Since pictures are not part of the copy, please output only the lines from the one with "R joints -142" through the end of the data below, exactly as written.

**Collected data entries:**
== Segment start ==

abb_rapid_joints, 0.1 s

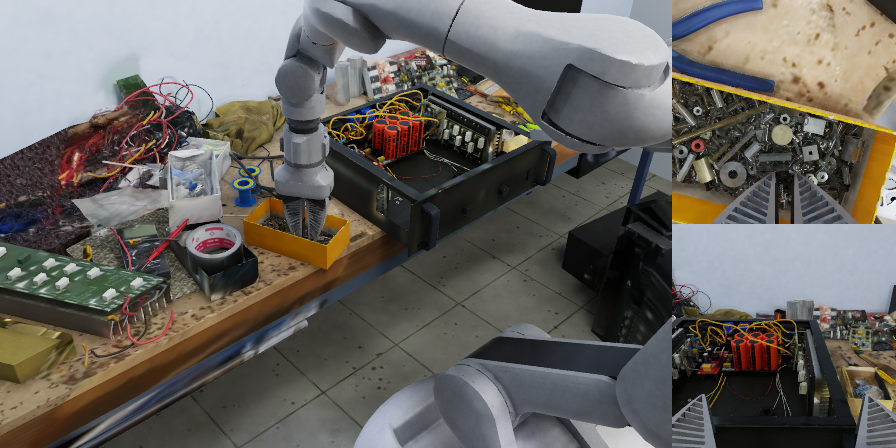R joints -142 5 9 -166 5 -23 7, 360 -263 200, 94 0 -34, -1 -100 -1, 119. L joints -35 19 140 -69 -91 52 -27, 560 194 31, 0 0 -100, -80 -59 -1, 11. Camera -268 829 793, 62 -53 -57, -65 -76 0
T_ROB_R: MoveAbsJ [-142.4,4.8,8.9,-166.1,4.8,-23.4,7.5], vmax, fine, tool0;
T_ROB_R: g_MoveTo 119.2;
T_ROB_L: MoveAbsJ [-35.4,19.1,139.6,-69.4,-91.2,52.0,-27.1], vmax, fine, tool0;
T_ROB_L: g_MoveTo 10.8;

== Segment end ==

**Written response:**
R joints -142 5 9 -166 5 -23 7, 360 -263 200, 94 0 -34, -1 -100 -1, 119. L joints -35 19 140 -69 -91 52 -27, 560 194 31, 0 0 -100, -80 -59 -1, 11. Camera -268 829 793, 62 -53 -57, -65 -76 0
T_ROB_R: MoveAbsJ [-142.4,4.8,8.9,-166.1,4.8,-23.4,7.5], vmax, fine, tool0;
T_ROB_R: g_MoveTo 119.2;
T_ROB_L: MoveAbsJ [-35.4,19.1,139.6,-69.4,-91.2,52.0,-27.1], vmax, fine, tool0;
T_ROB_L: g_MoveTo 10.8;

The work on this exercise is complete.